Quantum error correction course u of a code#
They conjectured in the Journal of High Energy Physics that space-time itself is a code - in anti-de Sitter (AdS) universes, at least. Ahmed Almheiri, Xi Dong and Daniel Harlow did calculations suggesting that this holographic “emergence” of space-time works just like a quantum error-correcting code. The bendy fabric of space-time in the interior of the universe is a projection that emerges from entangled quantum particles living on its outer boundary. They were working in physicists’ theoretical playground of choice: a toy universe called “anti-de Sitter space” that works like a hologram. That year - 2014 - three young quantum gravity researchers came to an astonishing realization. (A ball tossed into the air travels along a straight line through space-time, which itself bends back toward Earth.) But powerful as Einstein’s theory is, physicists believe gravity must have a deeper, quantum origin from which the semblance of a space-time fabric somehow emerges. In Albert Einstein’s general theory of relativity, gravity is defined as the fabric of space and time - or “space-time” - bending around massive objects. The effort to design better codes is “one of the major thrusts of the field,” Aaronson said, along with improving the hardware.īut in the dogged pursuit of these codes over the past quarter-century, a funny thing happened in 2014, when physicists found evidence of a deep connection between quantum error correction and the nature of space, time and gravity. Far more efficient quantum error-correcting codes are needed to cope with the daunting error rates of real qubits.
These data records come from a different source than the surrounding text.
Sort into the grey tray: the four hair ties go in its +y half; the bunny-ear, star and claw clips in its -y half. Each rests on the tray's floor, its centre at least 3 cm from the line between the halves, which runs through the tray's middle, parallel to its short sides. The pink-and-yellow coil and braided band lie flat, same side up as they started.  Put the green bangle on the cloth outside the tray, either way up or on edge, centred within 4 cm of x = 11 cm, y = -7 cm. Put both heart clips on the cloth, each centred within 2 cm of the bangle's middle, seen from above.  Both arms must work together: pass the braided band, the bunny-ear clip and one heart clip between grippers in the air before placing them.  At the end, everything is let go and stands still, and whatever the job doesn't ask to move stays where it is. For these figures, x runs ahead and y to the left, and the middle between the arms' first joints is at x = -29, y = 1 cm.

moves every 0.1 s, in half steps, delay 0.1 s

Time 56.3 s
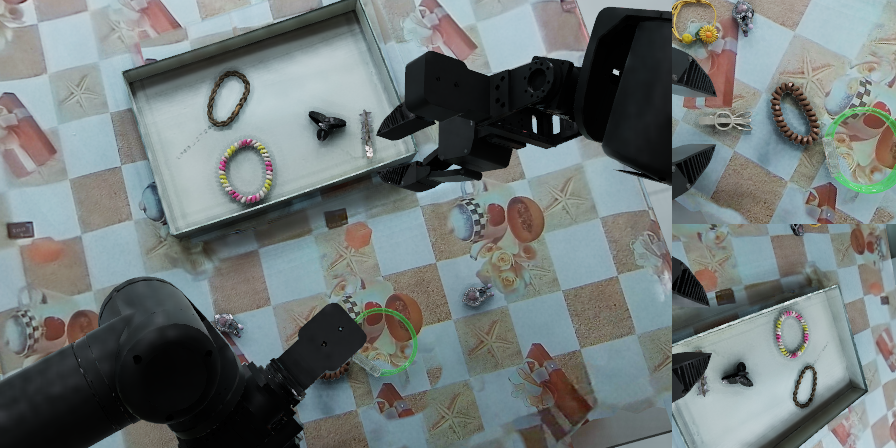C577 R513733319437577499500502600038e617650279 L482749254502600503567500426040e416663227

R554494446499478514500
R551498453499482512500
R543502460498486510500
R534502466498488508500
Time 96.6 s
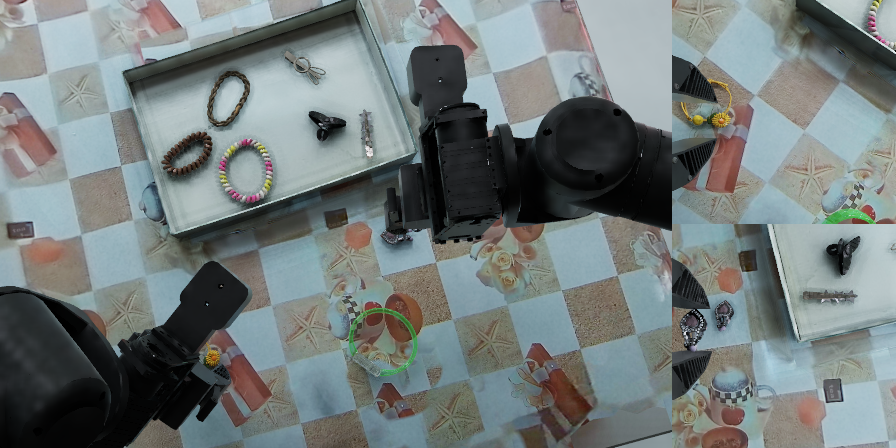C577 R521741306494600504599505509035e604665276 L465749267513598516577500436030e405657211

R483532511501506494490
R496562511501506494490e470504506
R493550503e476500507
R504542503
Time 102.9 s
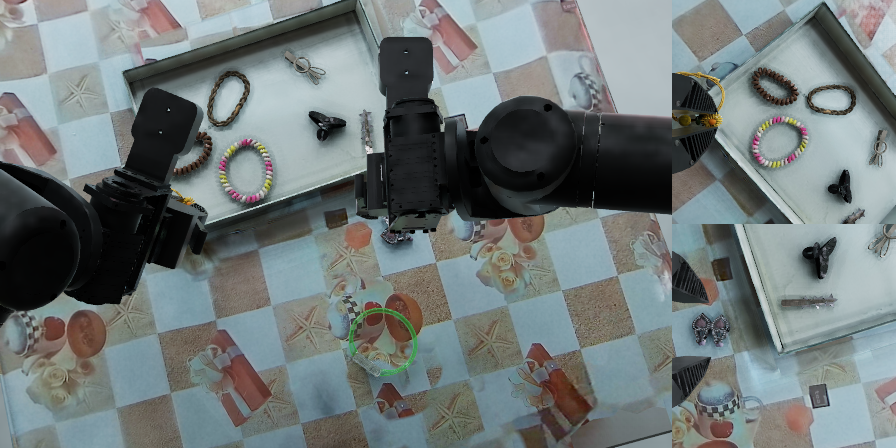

Now, even as small quantum computers are materializing in labs around the world, useful ones that will outclass ordinary computers remain years or decades away. “This was the central discovery in the ’90s that convinced people that scalable quantum computing should be possible at all,” said Scott Aaronson, a leading quantum computer scientist at the University of Texas - “that it is merely a staggering problem of engineering.” The computer scientists Dorit Aharonov and Michael Ben-Or (and other researchers working independently) proved a year later that these codes could theoretically push error rates close to zero. In 1995, Shor followed his factoring algorithm with another stunner: proof that “quantum error-correcting codes” exist. What’s more, these schemes must detect and correct errors without directly measuring the qubits, since measurements collapse qubits’ coexisting possibilities into definite realities: plain old 0s or 1s that can’t sustain quantum computations. For quantum computers to work, scientists must find schemes for protecting information even when individual qubits get corrupted. The feeblest magnetic field or stray microwave pulse causes them to undergo “bit-flips” that switch their chances of being |0 ⟩ and |1⟩ relative to the other qubits, or “phase-flips” that invert the mathematical relationship between their two states. Sustaining and manipulating this exponentially growing number of simultaneous possibilities are what makes quantum computers so theoretically powerful.īut qubits are maddeningly error-prone. The contingent possibilities proliferate as the qubits become more and more “entangled” with each operation. When qubits interact, their possible states become interdependent, each one’s chances of |0⟩ and |1⟩ hinging on those of the other.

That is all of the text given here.